Menurutnya, kritik, saran, dan masukan dari DPRD memiliki peran penting dalam penyempurnaan kebijakan serta program pembangunan daerah.
“Kami telah mencatat seluruh masukan dari fraksi-fraksi DPRD. Semua saran dan kritik tersebut akan menjadi bahan evaluasi untuk meningkatkan kualitas pelaksanaan program pembangunan ke depan,” ujarnya.
Bupati juga mengakui masih terdapat sejumlah target pembangunan yang belum sepenuhnya tercapai. Di antaranya program rumah layak huni yang masih menyisakan kekurangan dari target yang telah ditetapkan, serta program cetak sawah yang realisasinya belum maksimal akibat berbagai faktor, termasuk kondisi cuaca dan kendala pelaksanaan di lapangan.
Selain itu, Rahmat menyoroti pentingnya peningkatan Pendapatan Asli Daerah (PAD) sebagai langkah strategis menghadapi tantangan fiskal di masa mendatang.

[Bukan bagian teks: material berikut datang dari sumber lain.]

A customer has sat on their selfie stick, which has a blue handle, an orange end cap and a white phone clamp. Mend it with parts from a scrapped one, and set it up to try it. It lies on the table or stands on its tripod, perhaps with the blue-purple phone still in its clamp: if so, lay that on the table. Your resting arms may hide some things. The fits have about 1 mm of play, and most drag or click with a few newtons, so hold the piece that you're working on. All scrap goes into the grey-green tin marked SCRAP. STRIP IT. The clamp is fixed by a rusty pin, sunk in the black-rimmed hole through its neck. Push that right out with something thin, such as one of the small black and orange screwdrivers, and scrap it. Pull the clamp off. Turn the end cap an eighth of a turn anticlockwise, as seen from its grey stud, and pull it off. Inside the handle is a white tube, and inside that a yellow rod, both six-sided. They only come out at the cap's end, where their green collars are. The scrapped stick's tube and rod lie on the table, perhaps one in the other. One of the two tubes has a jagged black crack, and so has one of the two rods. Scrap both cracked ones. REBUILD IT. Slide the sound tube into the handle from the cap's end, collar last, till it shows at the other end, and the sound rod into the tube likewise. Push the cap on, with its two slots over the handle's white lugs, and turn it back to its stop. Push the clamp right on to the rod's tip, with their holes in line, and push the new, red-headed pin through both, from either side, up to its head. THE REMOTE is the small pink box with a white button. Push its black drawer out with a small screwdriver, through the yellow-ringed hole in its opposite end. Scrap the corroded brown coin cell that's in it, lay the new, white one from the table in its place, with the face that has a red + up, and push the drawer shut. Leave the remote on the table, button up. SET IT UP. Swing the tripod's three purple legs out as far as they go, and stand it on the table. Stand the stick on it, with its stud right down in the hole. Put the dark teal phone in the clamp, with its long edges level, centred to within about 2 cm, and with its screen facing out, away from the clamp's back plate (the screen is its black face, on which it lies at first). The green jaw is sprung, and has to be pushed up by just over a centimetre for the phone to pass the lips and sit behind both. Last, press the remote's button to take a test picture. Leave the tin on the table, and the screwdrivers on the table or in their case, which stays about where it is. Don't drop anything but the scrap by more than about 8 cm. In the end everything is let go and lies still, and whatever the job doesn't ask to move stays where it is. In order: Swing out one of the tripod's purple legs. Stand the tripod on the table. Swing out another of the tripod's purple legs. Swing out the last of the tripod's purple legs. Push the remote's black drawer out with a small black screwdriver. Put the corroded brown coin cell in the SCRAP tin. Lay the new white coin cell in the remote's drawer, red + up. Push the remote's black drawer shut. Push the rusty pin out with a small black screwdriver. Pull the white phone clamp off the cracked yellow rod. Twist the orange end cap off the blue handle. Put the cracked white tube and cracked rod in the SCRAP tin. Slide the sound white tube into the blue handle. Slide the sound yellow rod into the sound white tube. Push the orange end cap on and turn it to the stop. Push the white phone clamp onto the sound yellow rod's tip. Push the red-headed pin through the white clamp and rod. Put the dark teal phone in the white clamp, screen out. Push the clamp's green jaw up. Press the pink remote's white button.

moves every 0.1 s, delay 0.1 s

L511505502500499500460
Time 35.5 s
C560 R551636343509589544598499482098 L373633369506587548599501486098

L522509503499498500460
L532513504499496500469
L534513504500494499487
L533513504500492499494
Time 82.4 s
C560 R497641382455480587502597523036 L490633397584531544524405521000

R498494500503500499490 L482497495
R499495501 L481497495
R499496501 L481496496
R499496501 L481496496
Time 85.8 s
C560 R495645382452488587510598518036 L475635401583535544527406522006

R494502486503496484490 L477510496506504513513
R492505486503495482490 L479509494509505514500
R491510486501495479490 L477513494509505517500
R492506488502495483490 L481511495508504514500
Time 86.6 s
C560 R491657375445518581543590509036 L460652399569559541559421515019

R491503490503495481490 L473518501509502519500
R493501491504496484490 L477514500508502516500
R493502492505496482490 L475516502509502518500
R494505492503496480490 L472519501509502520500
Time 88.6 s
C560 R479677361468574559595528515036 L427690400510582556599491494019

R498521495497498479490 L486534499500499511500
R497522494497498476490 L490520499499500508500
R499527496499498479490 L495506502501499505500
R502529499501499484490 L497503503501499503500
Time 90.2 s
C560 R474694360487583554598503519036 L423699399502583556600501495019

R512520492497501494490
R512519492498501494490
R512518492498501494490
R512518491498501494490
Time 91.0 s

Ia menyebut proyeksi anggaran daerah tahun 2027 diperkirakan mengalami penurunan sehingga diperlukan upaya bersama untuk mengoptimalkan berbagai potensi daerah, termasuk sektor pariwisata dan sumber pendapatan lainnya.
Pemkab Tanah Laut, lanjutnya, berkomitmen meningkatkan kualitas pengelolaan keuangan daerah melalui penguatan sistem pengendalian internal, optimalisasi PAD, serta memastikan setiap program pembangunan memberikan manfaat nyata bagi masyarakat.
Terkait hasil pemeriksaan Badan Pemeriksa Keuangan (BPK), ia menegaskan seluruh rekomendasi akan ditindaklanjuti meskipun Kabupaten Tanah Laut kembali meraih opini Wajar Tanpa Pengecualian (WTP).
Di sisi lain, Pemkab Tala terus mendorong percepatan digitalisasi hingga tingkat desa, khususnya dalam pengelolaan keuangan dan administrasi pemerintahan.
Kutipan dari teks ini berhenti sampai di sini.